PRODUCTION ASSISTANT

 

Rebecca Golden-Harrell

 

4. Transcendentalism and Asian Religion           

            That the spiritual awakening of the 1960s belonged to a long series of religious revivals in America was argued by William G. McLoughlin in his splendid 1978 book, Revivals, Awakenings, and Reform. McLoughlin's point was taken up again by Robert S. Ellwood in The Sixties Spiritual Awakening (1994), but general discussion of the sixties remains unchanged. The resistance of received opinion is too strong: the Right refuses to acknowledge anything positive in the sixties legacy, while the Left rejects religion wholesale.

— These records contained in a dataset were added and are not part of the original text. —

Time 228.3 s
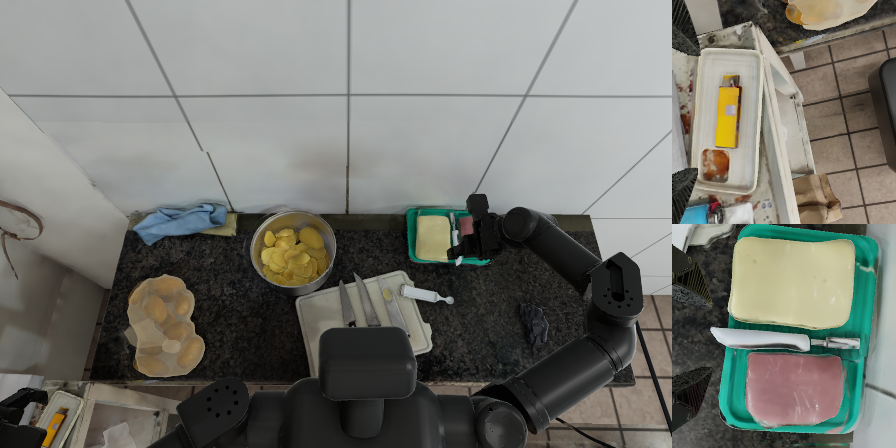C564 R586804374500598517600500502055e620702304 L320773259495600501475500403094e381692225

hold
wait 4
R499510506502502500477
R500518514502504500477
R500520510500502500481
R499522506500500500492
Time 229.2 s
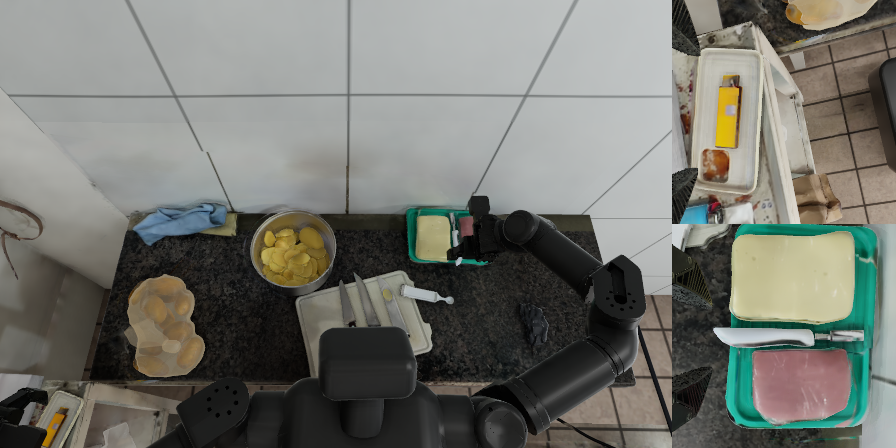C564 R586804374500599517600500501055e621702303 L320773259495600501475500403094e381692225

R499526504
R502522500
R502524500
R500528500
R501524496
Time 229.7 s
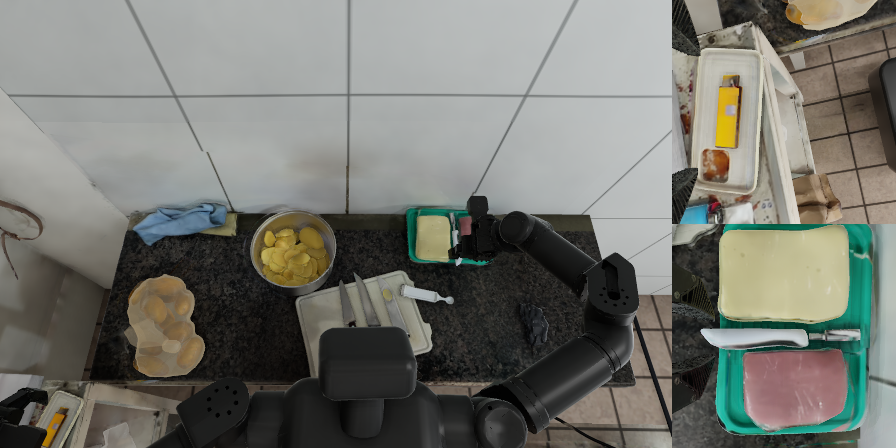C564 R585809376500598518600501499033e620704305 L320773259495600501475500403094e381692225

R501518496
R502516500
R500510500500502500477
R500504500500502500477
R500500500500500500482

            In the Great Awakening of the mid-eighteenth-century, the Congregational minister Jonathan Edwards lit up the Connecticut Valley with his call for a renewal of Calvinist belief. Edwards viewed the ease and slackness of contemporary religious practice as a falling off from the disciplined vigor of New England's Puritan forefathers. His terrifying 1741 "Fire Sermon" ("Sinners in the Hands of an Angry God") stressed man's contemptible weakness. But the 1960s spiritual awakening, as a program of rebellious liberalization, more resembled Transcendentalism (1835-60), which was influenced by British Romanticism and German idealism. Its leading figure, Ralph Waldo Emerson, had been a Unitarian minister (descended from a line of clerics) but resigned his post because he could not accept the doctrine of transubstantiation in the Eucharist. More generally, Emerson was repelled by the passionlessness and rote formulas of genteel churchgoing. His suave father, a Boston minister, had had the social success that Emerson spurned.

            Emerson was reserved and austere, not unlike the Romantic poet, William Wordsworth, who had a similar reverence for nature. Emerson transferred his family's religious vocation to the Romantic cult of nature, a pagan pantheism. His holistic vision of nature, like that of his friend Henry David Thoreau, prefigures 1960s ecology: indeed, Thoreau's Walden (1854), a journal of his experiment in monastic living in the woods near Boston, became a canonical text for the sixties counterculture.

            The most intriguing of the parallels between New England Transcendentalism and 1960s thought is Emerson's interest in Asian literature-mainly Hindu sacred texts (the Bhagavad Gita and the Upanishads) and Confucius' maxims. India's religious literature had been unknown to the West until the first European translation of the Bhagavad Gita appeared in 1785, when Sanskrit studies had just begun.

            The titles Emerson gave to his poems "Brahma" and "Maya" were inexplicable to most readers at the time. (Brahma is the Hindu creator god; Maya is the veil of illusion.) "Brahma," first published in 1857, was the butt of so many satirical lampoons that Emerson's publisher begged him, to no avail, to drop it from the 1876 edition of his selected poems. In his seminal essays (1836-41), Emerson refers to God as the "Over-Soul," a translation of the Sanskrit word, atman, meaning "supreme and universal soul." Emerson's "Over-Soul" would be reinterpreted by Friedrich Nietzsche as the Übermensch, which translators often misleadingly render in English as "Superman."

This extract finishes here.